Descriptive statistics

res = sp.network_summary(g)
res.density, res.transitivity, res.average_clustering
res.diameter, res.average_path_length, res.assortativity
res.n_components, res.is_connected
Function What it returns
sp.network_summary(g) omnibus structural summary
sp.transitivity(g) global clustering coefficient
sp.clustering(g) per-node local clustering (Series)
sp.reciprocity(g) share of reciprocated arcs (directed)
sp.assortativity(g) Newman degree assortativity
sp.network_components(g) connected-component decomposition

These match igraph/networkx to machine precision (see tests/test_network.py).

Centrality

The sp.centrality dispatcher computes one or more measures and returns a per-node table:

cen = sp.centrality(g, kind="all")          # degree, closeness, betweenness,
                                            # eigenvector, pagerank
cen.scores                                  # DataFrame indexed by node
cen.top("betweenness", 5)                   # 5 highest brokers
cen.most_central                            # {measure: node}

Named functions are also exposed: sp.degree_centrality, sp.closeness_centrality, sp.betweenness_centrality (Brandes 2001), sp.eigenvector_centrality, sp.katz_centrality, sp.pagerank (Brin-Page), sp.bonacich_power, and sp.hits.

PageRank returns the exact stationary distribution of the Google matrix (the igraph-equivalent value); on a binary undirected graph it equals the degree-proportional walk shrunk toward uniform by the damping factor.

Community detection

com = sp.community_detection(g, method="louvain")   # or "greedy", "label_prop"
com.membership          # community id per node
com.n_communities
com.modularity          # Newman Q
sp.network_modularity(g, com.membership)            # Q of any partition
  • Louvain (Blondel et al. 2008) — multi-level modularity optimisation; reaches Q ≈ 0.42 on the karate club.
  • Greedy / CNM (Clauset-Newman-Moore 2004) — agglomerative; reproduces networkx's partition exactly (Q = 0.3807, 3 communities).
  • Label propagation (Raghavan et al. 2007) — near-linear-time; pass seed for reproducibility.

Network regression (QAP / MRQAP / dyadic)

Regress one relational matrix on others with permutation inference robust to network autocorrelation — the sna::netlm / netlogit workflow:

res = sp.netlm(Y, {"distance": D, "same_dept": S}, nperm=1000)
res.coefficients          # coef, se, z, QAP p-value
res.p_qap                 # permutation p-values (the headline inference)

method="dsp" (default) is Dekker-Krackhardt-Snijders double-semi-partialling, robust to collinearity among predictors. sp.netlogit is the logistic version for a binary dependent network.

For dyad-level data with covariates, sp.dyadic_regression reports dyadic-cluster-robust standard errors (Aronow-Samii-Assenova 2015; Fafchamps-Gubert 2007) that allow arbitrary correlation between any two dyads sharing a node — the dependence that invalidates classical SEs in network data:

res = sp.dyadic_regression(df, y="trade", covariates=["log_dist", "shared_lang"],
                           i="country_i", j="country_j")
res.coefficients[["variable", "coef", "se_dyadic", "se_classical"]]

Network formation (ERGM)

sp.ergm fits exponential random graph models by maximum pseudo-likelihood (MPLE):

res = sp.ergm(g, terms=["edges", "nodematch:dept", "absdiff:age"],
              node_attrs=attrs)
res.coefficients          # term, estimate, se, z, p

Supported terms: edges, mutual (directed reciprocity), triangles, nodematch:<attr> (homophily), nodecov:<attr>, absdiff:<attr>.

MPLE scope

For dyad-independent terms (everything except triangles) MPLE coincides with the exact MLE and matches statnet's MPLE option.

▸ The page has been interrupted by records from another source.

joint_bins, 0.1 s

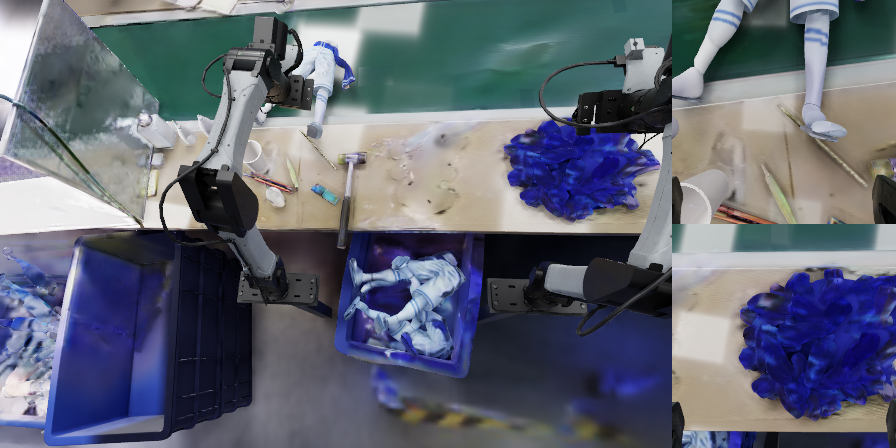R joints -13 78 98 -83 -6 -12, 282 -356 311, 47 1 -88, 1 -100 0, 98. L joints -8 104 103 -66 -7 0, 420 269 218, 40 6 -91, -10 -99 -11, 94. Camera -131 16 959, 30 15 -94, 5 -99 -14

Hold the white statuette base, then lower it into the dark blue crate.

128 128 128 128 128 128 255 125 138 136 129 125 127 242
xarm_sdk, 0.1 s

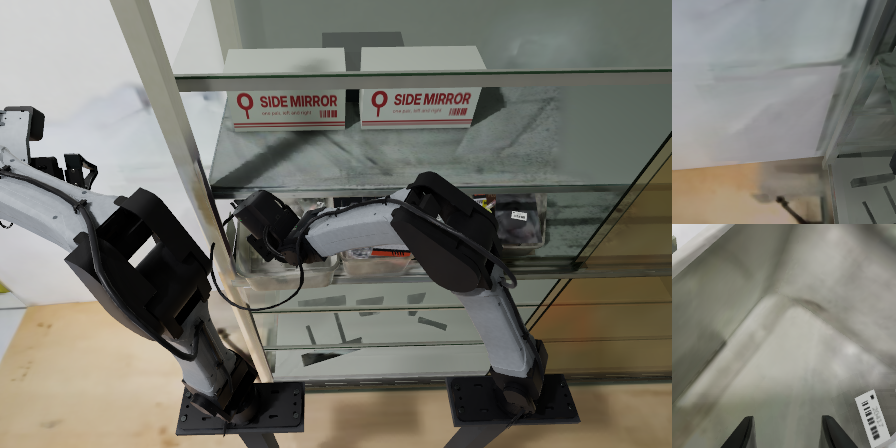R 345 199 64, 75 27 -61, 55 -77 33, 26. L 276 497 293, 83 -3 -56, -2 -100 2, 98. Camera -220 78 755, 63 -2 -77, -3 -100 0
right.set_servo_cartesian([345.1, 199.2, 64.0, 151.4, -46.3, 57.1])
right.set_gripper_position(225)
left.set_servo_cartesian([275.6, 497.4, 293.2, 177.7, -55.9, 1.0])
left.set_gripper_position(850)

For dyad-dependent terms (triangles) MPLE is consistent but approximate and its standard errors understate uncertainty — sp.ergm warns loudly. Full MCMC-MLE and SAOM / RSiena network-dynamics models are on the roadmap.

Plotting

com = sp.community_detection(g)
sp.network_plot(g, node_color=com.membership, layout="spring")

matplotlib is imported lazily (install the plotting extra); the Fruchterman-Reingold and circular layouts are computed in numpy.

Reference networks

  • sp.karate_club() — Zachary's (1977) karate club (the community-detection benchmark); the observed factional split is sp.network.KARATE_FACTION.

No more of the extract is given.